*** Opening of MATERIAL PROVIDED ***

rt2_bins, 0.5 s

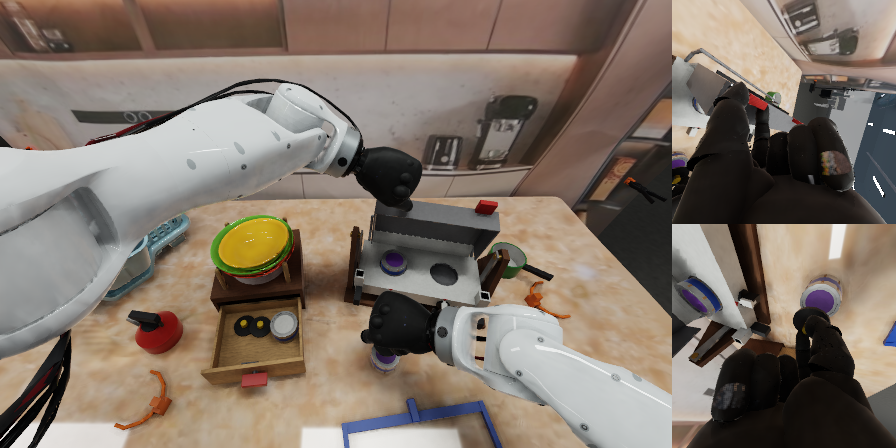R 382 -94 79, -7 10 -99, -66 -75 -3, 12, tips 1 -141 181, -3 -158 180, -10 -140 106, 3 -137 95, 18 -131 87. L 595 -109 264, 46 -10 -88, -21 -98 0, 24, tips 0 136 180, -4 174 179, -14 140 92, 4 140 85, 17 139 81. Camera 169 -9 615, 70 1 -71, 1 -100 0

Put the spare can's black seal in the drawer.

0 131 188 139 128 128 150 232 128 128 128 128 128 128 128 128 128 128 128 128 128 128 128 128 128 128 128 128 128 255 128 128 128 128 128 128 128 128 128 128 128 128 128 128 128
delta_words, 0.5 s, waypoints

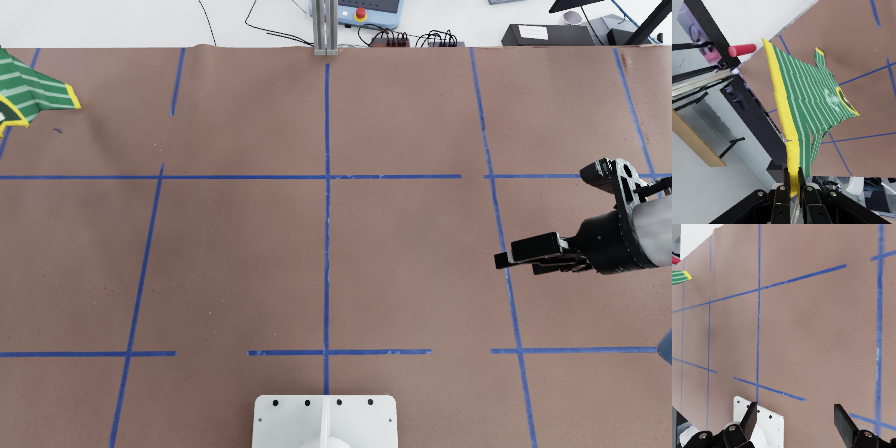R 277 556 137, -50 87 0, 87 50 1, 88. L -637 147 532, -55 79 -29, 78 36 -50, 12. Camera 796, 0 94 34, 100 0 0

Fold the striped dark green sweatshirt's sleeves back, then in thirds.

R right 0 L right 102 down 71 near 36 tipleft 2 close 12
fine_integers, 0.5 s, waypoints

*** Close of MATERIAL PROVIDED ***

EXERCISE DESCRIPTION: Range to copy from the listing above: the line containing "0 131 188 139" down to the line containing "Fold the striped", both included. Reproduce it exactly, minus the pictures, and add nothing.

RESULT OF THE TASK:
0 131 188 139 128 128 150 232 128 128 128 128 128 128 128 128 128 128 128 128 128 128 128 128 128 128 128 128 128 255 128 128 128 128 128 128 128 128 128 128 128 128 128 128 128
delta_words, 0.5 s, waypoints

R 277 556 137, -50 87 0, 87 50 1, 88. L -637 147 532, -55 79 -29, 78 36 -50, 12. Camera 796, 0 94 34, 100 0 0

Fold the striped dark green sweatshirt's sleeves back, then in thirds.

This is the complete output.